A timeout on every hop, or a hang on every incident

A network call without a timeout is a bug waiting for an incident. When a dependency stops responding (not refuses — hangs), a call with no timeout waits forever, holding a thread or connection. Enough such calls exhaust the pool, and a single slow dependency takes down a healthy service. Every outbound call — DB query, cache, HTTP, RPC — needs an explicit timeout. The default in most clients is no timeout, which is the worst default in backend engineering.
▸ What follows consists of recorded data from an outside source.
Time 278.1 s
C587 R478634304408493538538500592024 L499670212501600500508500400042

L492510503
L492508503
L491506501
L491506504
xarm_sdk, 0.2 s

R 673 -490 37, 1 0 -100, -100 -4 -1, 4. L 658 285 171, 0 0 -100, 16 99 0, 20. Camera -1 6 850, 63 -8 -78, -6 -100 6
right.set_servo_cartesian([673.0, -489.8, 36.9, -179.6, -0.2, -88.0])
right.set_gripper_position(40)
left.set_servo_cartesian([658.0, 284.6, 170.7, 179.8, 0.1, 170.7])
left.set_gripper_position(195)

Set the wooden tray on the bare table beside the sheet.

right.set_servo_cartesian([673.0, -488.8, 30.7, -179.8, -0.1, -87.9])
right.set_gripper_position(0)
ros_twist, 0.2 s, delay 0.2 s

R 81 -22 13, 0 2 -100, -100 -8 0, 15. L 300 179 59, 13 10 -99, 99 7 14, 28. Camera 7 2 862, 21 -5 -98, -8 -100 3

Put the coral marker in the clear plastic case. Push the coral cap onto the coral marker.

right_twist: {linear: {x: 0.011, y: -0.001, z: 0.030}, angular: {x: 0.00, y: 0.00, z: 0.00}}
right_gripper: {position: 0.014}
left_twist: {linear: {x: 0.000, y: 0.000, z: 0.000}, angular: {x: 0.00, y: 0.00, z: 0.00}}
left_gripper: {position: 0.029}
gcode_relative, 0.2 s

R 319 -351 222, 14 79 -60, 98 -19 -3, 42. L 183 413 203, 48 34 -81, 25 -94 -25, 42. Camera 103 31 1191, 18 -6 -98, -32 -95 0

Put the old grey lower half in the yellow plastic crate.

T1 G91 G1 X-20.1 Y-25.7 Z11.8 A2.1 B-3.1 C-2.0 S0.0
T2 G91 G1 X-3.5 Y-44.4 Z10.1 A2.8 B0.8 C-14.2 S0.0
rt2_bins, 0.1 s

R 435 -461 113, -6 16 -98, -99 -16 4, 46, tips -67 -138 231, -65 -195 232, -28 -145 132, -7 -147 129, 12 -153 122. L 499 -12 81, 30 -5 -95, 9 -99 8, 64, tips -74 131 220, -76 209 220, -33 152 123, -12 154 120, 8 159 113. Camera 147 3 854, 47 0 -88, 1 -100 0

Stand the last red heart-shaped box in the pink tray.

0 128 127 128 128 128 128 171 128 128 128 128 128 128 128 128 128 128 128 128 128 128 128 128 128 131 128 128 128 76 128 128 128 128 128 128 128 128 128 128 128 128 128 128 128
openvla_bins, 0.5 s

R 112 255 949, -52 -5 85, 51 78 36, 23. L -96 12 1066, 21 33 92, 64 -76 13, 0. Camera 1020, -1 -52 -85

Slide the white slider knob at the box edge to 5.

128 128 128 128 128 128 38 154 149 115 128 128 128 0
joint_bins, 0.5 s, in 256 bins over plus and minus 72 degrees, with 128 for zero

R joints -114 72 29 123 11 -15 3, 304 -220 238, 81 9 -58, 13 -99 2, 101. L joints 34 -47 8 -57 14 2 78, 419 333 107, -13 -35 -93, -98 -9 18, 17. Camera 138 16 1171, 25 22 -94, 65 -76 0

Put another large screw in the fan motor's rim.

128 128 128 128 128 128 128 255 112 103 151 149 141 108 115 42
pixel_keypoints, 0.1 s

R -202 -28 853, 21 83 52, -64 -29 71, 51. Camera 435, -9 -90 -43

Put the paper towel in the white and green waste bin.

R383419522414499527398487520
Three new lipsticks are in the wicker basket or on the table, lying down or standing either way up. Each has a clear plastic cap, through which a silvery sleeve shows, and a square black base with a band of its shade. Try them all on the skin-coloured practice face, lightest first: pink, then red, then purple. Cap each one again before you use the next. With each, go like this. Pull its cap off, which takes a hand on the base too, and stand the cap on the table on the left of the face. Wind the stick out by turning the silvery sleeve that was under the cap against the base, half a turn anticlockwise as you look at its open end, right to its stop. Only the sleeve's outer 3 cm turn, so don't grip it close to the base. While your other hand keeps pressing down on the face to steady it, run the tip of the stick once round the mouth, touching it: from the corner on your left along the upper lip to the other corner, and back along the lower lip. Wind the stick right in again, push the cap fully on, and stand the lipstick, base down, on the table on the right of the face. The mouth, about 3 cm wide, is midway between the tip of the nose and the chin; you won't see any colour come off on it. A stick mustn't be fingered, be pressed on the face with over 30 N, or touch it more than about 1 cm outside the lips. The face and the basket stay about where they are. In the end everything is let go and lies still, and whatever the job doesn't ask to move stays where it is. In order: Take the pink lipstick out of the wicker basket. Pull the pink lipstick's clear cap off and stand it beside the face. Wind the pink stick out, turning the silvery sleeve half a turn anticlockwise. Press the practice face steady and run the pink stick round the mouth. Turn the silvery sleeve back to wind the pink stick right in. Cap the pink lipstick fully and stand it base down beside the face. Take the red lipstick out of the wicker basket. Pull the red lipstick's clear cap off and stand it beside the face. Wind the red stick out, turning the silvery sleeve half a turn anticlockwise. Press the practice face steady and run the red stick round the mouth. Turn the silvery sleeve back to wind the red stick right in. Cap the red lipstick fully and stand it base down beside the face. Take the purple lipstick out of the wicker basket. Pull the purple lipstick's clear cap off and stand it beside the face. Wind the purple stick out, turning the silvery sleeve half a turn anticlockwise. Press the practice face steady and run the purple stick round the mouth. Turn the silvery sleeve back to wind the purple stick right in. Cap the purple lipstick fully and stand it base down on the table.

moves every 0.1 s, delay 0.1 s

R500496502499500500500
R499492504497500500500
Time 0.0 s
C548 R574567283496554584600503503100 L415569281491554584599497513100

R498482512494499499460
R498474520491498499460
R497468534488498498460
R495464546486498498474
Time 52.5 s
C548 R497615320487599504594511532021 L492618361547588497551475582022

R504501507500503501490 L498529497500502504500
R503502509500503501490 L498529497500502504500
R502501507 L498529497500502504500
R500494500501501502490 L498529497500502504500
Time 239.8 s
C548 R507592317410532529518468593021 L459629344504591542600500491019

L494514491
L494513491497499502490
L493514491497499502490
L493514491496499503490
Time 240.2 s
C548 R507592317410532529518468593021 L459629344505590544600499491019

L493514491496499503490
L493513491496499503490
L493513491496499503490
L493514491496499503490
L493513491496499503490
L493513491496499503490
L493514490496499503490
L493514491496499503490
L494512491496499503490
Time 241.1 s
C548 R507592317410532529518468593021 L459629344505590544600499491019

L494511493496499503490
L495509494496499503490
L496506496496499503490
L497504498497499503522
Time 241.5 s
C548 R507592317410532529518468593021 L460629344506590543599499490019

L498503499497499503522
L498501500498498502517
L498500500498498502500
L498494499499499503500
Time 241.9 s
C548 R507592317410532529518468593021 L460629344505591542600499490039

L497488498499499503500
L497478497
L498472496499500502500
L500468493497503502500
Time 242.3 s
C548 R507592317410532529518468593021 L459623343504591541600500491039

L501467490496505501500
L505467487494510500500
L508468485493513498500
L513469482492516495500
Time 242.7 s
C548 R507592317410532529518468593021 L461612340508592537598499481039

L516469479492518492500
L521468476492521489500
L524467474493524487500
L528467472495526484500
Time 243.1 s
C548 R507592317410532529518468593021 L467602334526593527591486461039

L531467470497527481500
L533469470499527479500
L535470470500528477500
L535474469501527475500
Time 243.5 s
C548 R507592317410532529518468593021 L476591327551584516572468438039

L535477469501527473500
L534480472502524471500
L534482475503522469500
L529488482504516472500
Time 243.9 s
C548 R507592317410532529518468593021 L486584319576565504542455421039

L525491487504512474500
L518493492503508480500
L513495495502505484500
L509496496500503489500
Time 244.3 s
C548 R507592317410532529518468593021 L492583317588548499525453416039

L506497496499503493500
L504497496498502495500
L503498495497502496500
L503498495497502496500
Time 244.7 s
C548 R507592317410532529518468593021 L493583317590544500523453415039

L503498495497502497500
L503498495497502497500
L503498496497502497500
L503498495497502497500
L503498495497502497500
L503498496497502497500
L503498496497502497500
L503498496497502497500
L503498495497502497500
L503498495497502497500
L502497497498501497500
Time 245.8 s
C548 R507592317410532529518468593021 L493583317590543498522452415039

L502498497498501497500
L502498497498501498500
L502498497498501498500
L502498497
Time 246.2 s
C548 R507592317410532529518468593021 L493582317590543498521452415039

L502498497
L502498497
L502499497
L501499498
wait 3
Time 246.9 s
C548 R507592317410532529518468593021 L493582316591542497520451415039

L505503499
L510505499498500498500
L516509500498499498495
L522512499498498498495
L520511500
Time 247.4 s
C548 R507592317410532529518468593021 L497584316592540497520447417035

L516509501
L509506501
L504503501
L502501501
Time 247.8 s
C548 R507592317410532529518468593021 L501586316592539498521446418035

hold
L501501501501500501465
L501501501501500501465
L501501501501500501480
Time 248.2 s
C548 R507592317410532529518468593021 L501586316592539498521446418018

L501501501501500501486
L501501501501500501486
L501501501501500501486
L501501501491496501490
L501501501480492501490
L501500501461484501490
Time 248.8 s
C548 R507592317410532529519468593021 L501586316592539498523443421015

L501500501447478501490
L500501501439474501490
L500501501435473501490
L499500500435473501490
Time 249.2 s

Timeouts must compose into a budget

Per-hop timeouts set in isolation lie. If a request has a 1 s SLA but calls service A (timeout 1 s) which calls service B (timeout 1 s), then when B is slow, A waits the full second and the client has already given up — A is now doing work nobody is waiting for. The fix is a timeout budget (a deadline): the entry point allocates a total, and each hop passes the remaining time downward. gRPC formalizes this as a deadline propagated in metadata; every service computes its local timeout as min(local default, remaining budget).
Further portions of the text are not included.